これらの指標は主観的なものであり、特定の閾値より大きければ白内障とするという統一的な基準はないため、概ね妥当と判断できる範囲、例えば、NOについては2から3、Cについて2から2.4に変化させて、それぞれの値を境界値として学習データを作成しテストを行った。
【0055】
また、サポートベクターマシン(SVM)の学習について説明する。サポートベクターマシンは非常に精度が高い識別器として知られているが、十分な性能を得るためにはパラメータを慎重に設定する必要がある。ここでは広く用いられているラジアル基底関数(RBF;radial basis function)カーネルを使用し、そのパラメータを様々に設定して最良の結果となるものを示した。
【0056】
表4から、全ての閾値について、リング状フラッシュを用いると「Recall」,「Precision」および「F値(F−number)」の結果が向上していることが確認できた。すなわち、リング状フラッシュを使用し、リング状反射光を観測することにより、白内障の判定精度が向上することが示された。
【0057】
【表2】
【0058】
【表3】
【0059】
【表4】
【0060】
下記表5,6に、決定木を使用した識別を行った結果を示す。
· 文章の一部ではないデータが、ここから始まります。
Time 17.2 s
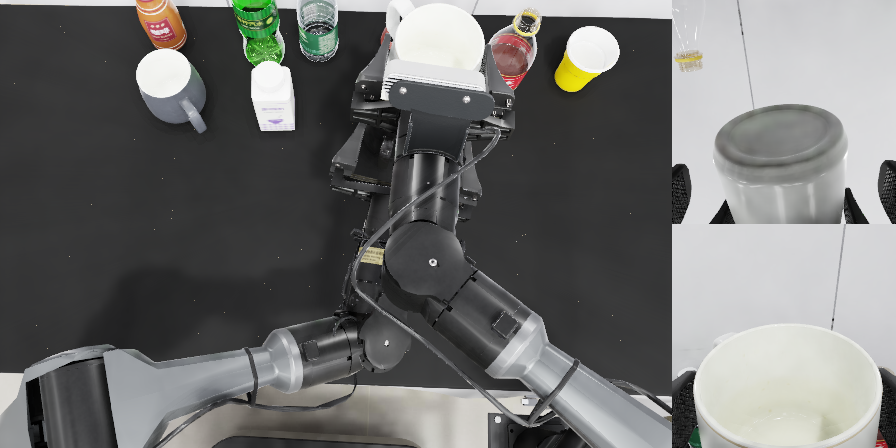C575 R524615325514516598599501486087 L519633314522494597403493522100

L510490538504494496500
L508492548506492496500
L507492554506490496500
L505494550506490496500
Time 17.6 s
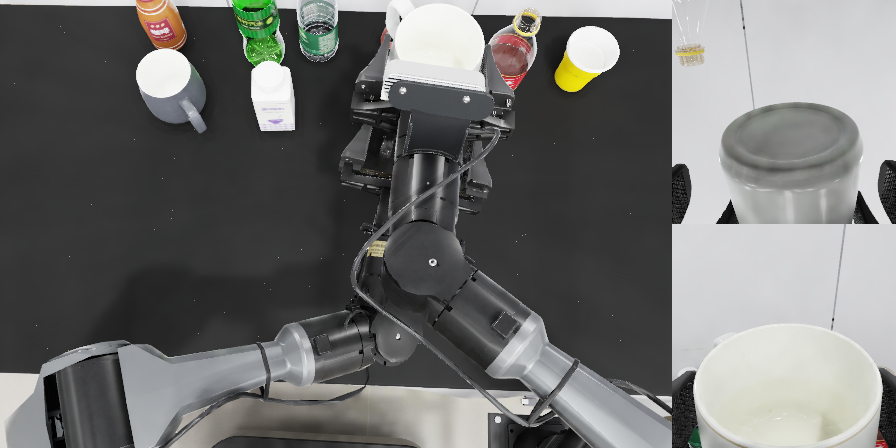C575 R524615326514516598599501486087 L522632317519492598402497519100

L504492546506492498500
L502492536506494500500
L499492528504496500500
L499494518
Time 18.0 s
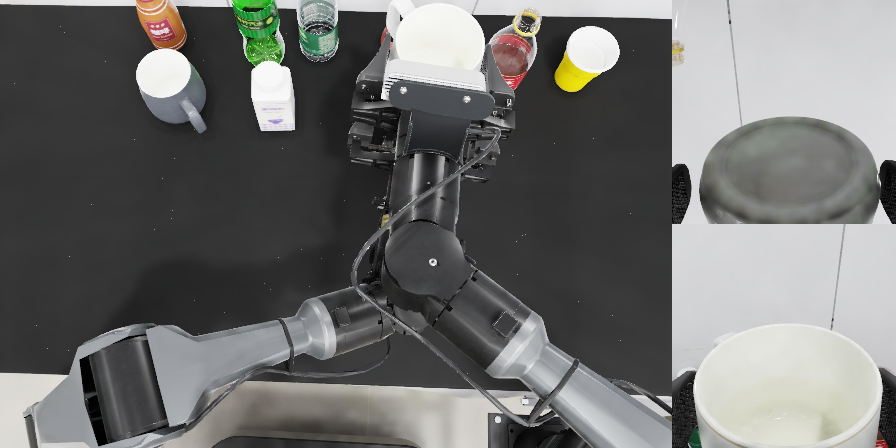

決定木を用いることにより、色模様,混濁またはリング状フラッシュの内、どの特徴がどのように効いているかがわかる。表5,6から、リング状フラッシュを使った方がほぼすべての場合で、F値(F−number) が向上していることがわかった。
また、表5,6において、最良のケース(グレーで示した行)を決定木で可視化した。
図16,
図17に示すように、決定木を可視化したところ、色特徴を使った識別が主に動作し、その他の情報を用いた識別がそれを補う働きをしていることがわかった。
【0061】
なお、可視化の際には交差検定は用いずにすべてのデータを使って学習している。また、
図16,17において、決定木の節点(ノード)は丸枠が対応し、決定木の葉(識別結果)には四角枠が対応している。入力データは最上部に位置する節点(根ノード)に入力され、それぞれの節点での判定条件にしたがってどの子節点に進むかが決定される。丸枠の模様がどの特徴量を使って判定しているかを示している。
【0062】
【表5】
【0063】
【表6】
【0064】
上述した実施例1の白内障検査装置では、カメラ21とリング状フラッシュ22とコンピュータ23で簡単に構成できるものであったが、カメラ21とリング状フラッシュ22とコンピュータ23のハードウェアが既に存在する場合に、白内障判定プログラムが提供されることにより、カメラとリング状フラッシュとコンピュータのハードウェアが白内障検査装置として作動可能となる。
【0065】
白内障判定プログラムは、
図1に示すように、画像情報取得手段23aと反射光検出手段23bと色特徴解析手段23cと混濁解析手段23dとリング状反射光個数解析手段23eと白内障判定手段23fから構成される。画像情報取得手段31は、カメラ21で撮影した画像を取り込むものである。例えば、汎用のデジタルカメラはコンピュータと接続可能なようにUSBなどのデータ通信インタフェース24を有している。画像情報取得手段23aは、カメラとデータ通信を行い、カメラ内の画像情報を取り込み、画像情報をコンピュータ内で解析できるようにするものである。